16 May 2012

Gaudy Night (Dorothy Sayers)

So this review was going to start with a rant about how Dorothy Sayers's tour de force Gaudy Night was out of print and what is WRONG with people, but I've learned that Harper is reissuing it in October with a swank new cover, which has simmered me back down. This is a book which should not be lost: partly because it contains a crucial chunk of her twenty-year Lord Peter Wimsey narrative, in the form of the BEST PROPOSAL EVER (fictional division, of course; don't get het up there, Andersen). Still more vital, it portrays the lives and travails of educated women in the first decades of the twentieth century, from their own perspectives--an experience that must not be forgotten. I hesitate to call it the first feminist detective novel, not being an expert on either category, but it is certainly early, and important.

If you're not familiar with Lord Peter Wimsey, you are in for a treat come October. The short version is: Bertie Wooster but fiercely bright, and a detective. With a monocle! As charming a character as he is, though, he appears in Gaudy Night for maybe a tenth of its pages--and detecting proper takes up maybe a fourth. Most of the book centers on Harriet Vane, a mystery writer Peter saved from the gallows when she was accused of murdering her lover in Strong Poison. He fell madly in love with her, and had been proposing to her on a regular basis--and being refused--for years since. He does nothing so unpleasant as stalk, never fear, merely sending a polite letter every month or so; she continues to demur not from antipathy, but from resentment over being indebted to him for her life, and an unwillingness to award herself as recompense for said debt.

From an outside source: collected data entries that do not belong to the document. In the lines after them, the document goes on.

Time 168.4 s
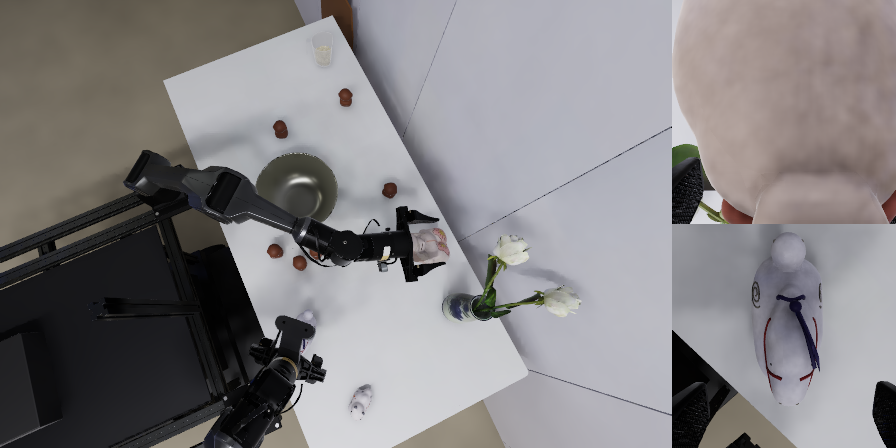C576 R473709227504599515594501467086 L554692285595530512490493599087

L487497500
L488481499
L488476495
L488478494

The book takes place in 1935, as Harriet returns to Shrewsbury College, Oxford, for her class reunion, dubbed the "Gaudy." After a weekend of friendships rekindled (and regretfully outgrown) with former classmates and dons alike, she's drawn back to the city of dreaming spires by a pleading letter from the Dean, who knows her dabbling in detection and needs discreet help. There's been a rash of nasty happenings on Shrewsbury campus: poison-pen letters, obscene drawings, vandalism, including a bonfire of students' gowns in the quad and the wanton destruction of Miss Ludgate's long-in-the-making manuscript on her new theory of prosody. The culprit seems bitterly hostile towards unmarried academic women, branding them as harpies and man-eaters . . . and timing and circumstances point to one of Shrewsbury's own.

So why not call in the police, or at least alert the highers-up at Oxford? Well, the very nature of the pranks--their pointedness at the collegiate woman--begs for as little publicity as possible. Women were only granted the right to receive degrees from Oxford in 1920 (Sayers, like Harriet, was one of the first women to do so), and they're still regarded as at best unusual and at worst unnatural. Harriet fumes when the gown-burning incident is reported by a London paper as an "Undergraduettes' Rag" investigated by the "Lady Head":
Women, of course, were always news. Harriet wrote a tart letter to the paper, pointing out that either "undergraduate" or "woman student" would be seemlier English than "undergraduette," and that the correct method of describing Dr. Baring was "the Warden." The only result of this was to provoke a correspondence headed "Lady Undergrads," and a reference to "sweet girl-graduates."
This sort of sniggering is exactly why Shrewsbury's academics want an investigation on the quiet. And while Harriet protests she's hardly a professional, she's happy to oblige by moving back onto campus, ostensibly to research a biography of Gothic writer Sheridan Le Fanu. And she's fallen back in love with the intellectual life, after years away in unlucky love and literary society. In between incidents with Shrewsbury's mad prankster, Sayers luxuriates in conversation, between smart and opinionated women, about who they are, who they could be, what society demands of them and what it should. It's wonderful to read, both as artifact and as sad testimony to what hasn't changed.

For a mystery novel, Gaudy Night seems to have little at stake--no murder, no theft of material property (beyond those academic gowns, weighty with their symbolic value). But what's threatened is far more precious: the right of women to pursue the examined life, to find paths other than marriage and family. Though Harriet finally accepts Peter's suit at novel's end, it's from a realization that he does, indeed, view her as an equal, a mind to rival his own. His successful proposal demonstrates this--he addresses her not only in Latin, but in a snippet from an Oxonian degree-granting ceremony, calling her magistra, literally, a woman with a master's degree. It's, uhm, really, really romantic. Almost as romantic as having my attention distracted from a book of Onion sports reporting to be proposed to in front of my whole family on Christmas morning . . .


  1. This is a good one. I hope you follow it up with the sequel, Busman's Honeymoon. My favorite Peter Whimsey books, however, are the Harriet-less Murder Must Advertise (based on Sayers' own experience as an ad copywriter) and especially The Nine Tailors.

  2. Oh, I read all the Sayers in a wonderful frenzy some years ago! They're all worth a re-read, to be sure.

  3. I enjoy this book enough to go looking for it to read and I stay up reading it even though it is past my bedtime.